Pengertian Hukum Perdata Internasional dan Pentingnya untuk Indonesia

Written by Alisa Q

Hubungan manusia dan negara tidak hanya berlaku dalam satu wilayah saja. Setiap negara saling berhubungan dengan negara lain. Baik dalam hal ekonomi, pertahanan, politik, dukungan, kesehatan, dan bidang-bidang lainnya.

Oleh sebab itu, dalam hubungan tersebut dibutuhkan adanya hukum atau aturan yang mengikat dan menjadi kontrol atas segala bentuk kegiatan yang sedang terjadi. Tidak terkecuali urusan perdata baik individu ataupun negara. Dalam hubungan internasional memiliki hukum perdata internasional sebagai landasan hukum.

Berikut akan dibahas mengenai hukum perdata internasional yang telah dirangkum dari berbagai laman di internet.

Pengertian Hukum Perdata Internasional

Hukum Perdata Internasionao (HPI) merupakan badan hukum yang mengatur interaksi antarnegara, yang meliputi organisasi negara dan nonnegara, organisasi internasional, dan individu atau perusahaan. Bidang ini cukup kompleks. Bahkan dapat menjadi cukup rumit.

Prof. J.G. Sauveplanne berpendapat bahwa hukum perdata internasional atau Internationale Privaat Recht (Nederlandse) adalah keseluruhan aturan-aturan yang mengatur hubungan-hubungan hukum perdata yang mengandung elemen-elemen internasional dan hubungan-hubungan hukum yang memiliki kaitan dengan negaranegara asing, sehingga dapat pertanyaan apakah penundukan langsung ke arah hukum asing itu tanpa harus menundukkan diri pada hukum intern (hukum Belanda).

Sementara itu, Prof. Mochtar Kusumaatmadja mendefinisikan hukum perdata internasional sebagai keseluruhan kaidah dan asas hukum yang mengatur hubungan perdata yang melintasi batas negara. Dengan perkataan lain, hukum yang mengatur hubungan hukum perdata antara para pelaku hukum yang masing-masing tunduk pada hukum perdata (nasional) yang berlainan.

HPI dalam pandangan Sudargo Gautama merupakan suatu keseluruhan peraturan dan keputusan hukum yang menunjukkan stelsel hukum manakah yang berlaku atau apakah yang merupakan hukum, jika hubungan-hubungan atau peristiwa antara warga (warga) negara pada suatu waktu tertentu memperlihatkan titik-titik pertalian dengan stelsel dan kaidah-kaidah hukum dari dua atau lebih negara yang berbeda dalam lingkungan kuasa tempat, pribadi, dan soal-soal.

Adapun, hukum perdata internasional dalam pandangan Prof.

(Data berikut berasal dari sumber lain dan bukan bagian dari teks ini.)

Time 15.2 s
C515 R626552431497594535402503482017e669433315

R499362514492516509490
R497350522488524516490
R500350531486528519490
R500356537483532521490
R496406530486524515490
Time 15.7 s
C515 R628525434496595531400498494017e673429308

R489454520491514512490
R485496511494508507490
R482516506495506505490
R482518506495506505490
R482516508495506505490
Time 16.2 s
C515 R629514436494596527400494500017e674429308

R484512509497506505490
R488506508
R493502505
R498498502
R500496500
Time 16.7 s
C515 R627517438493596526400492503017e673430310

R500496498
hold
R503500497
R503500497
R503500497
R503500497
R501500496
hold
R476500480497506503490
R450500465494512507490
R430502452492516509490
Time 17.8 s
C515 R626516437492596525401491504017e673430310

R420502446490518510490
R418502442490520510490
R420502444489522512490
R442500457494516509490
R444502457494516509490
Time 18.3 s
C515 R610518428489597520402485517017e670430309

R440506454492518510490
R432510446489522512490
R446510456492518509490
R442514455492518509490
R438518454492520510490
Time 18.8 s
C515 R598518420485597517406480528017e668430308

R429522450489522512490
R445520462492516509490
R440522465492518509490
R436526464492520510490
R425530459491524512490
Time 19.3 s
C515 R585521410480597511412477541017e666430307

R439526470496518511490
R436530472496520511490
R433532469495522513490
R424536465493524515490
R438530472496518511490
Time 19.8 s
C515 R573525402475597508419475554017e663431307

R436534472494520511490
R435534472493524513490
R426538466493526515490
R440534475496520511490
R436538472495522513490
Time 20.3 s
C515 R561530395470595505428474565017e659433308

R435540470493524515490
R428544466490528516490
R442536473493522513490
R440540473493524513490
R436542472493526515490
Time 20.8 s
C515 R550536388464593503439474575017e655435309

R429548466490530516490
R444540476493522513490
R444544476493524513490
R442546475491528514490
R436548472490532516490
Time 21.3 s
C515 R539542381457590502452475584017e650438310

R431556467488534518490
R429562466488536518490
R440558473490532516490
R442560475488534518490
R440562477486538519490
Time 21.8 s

Sunaryati merupakan seperangkat aturan mengenai setiap peristiwa/hubungan hukum yang mengandung unsur asing, baik di bidang hukum publik maupun hukum privat.

Sebagai contoh hukum perdata internasional dapat dilihat dari beberapa persoalan berikut ini yang dirangkum dari buku ajar “Hukum Perdata Internasional” yang disuusn oleh Ida Bagus Wyasa Putra, dkk.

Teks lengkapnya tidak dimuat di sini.